Our Physics programmes emphasise how interconnected the subject is, both in teaching and assessment. In years 1 and 2, through in‑course assessments, you will demonstrate a solid understanding of the material needed to progress each year. End‑of‑year exams and a portfolio of transferable skills then give you the chance to show your full mastery of the subject.

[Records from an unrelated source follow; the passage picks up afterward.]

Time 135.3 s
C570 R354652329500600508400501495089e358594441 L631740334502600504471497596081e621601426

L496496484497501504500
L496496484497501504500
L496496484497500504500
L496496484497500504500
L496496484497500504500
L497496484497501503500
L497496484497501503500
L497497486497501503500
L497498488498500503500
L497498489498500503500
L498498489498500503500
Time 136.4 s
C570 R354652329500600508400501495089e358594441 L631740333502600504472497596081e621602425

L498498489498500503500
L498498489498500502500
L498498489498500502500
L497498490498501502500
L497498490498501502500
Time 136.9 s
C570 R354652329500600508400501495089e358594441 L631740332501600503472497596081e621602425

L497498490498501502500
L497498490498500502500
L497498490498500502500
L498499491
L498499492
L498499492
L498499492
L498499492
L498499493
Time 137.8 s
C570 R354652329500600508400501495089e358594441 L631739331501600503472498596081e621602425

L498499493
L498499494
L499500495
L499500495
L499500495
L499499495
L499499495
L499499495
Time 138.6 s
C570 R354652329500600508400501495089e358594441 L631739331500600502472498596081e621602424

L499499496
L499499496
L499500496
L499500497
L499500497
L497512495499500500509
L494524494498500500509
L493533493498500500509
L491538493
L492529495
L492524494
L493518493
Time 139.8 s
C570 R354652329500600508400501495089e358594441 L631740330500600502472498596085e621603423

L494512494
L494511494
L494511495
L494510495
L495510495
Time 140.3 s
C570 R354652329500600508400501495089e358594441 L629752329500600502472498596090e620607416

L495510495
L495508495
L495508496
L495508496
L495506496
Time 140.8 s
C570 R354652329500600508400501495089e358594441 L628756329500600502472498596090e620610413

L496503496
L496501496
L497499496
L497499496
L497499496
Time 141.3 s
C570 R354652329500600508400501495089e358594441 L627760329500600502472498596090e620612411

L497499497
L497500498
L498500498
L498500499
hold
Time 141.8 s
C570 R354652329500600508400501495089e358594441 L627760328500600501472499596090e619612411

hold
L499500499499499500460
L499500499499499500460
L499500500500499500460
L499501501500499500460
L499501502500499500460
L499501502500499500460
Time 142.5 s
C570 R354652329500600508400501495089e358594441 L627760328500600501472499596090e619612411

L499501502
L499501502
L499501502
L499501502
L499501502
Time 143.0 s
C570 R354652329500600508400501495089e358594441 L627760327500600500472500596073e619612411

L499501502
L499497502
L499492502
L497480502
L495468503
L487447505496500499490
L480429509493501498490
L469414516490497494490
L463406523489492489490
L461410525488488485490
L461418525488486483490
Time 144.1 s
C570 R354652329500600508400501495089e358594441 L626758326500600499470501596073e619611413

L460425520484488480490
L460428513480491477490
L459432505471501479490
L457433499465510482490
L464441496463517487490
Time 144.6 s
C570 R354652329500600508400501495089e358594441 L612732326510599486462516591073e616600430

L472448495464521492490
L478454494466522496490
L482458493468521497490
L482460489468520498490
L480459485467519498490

In your first year, you will study core topics in physics and mathematics, including mechanics, astrophysics, thermal physics and thermodynamics, complex numbers and differential equations, waves, vibrations and optics, an introduction to quantum physics, functions and calculus, special relativity, and the physics of solids. Alongside this, every student takes part in the undergraduate laboratory, where you will develop essential practical skills. Coding is a central part of the Physics with AI degree, and you’ll begin building these skills from your first semester. In semester two, you’ll take Artificial Intelligence for Scientists, a module introducing the key concepts of AI, its ethical and legal implications, and its applications across scientific disciplines.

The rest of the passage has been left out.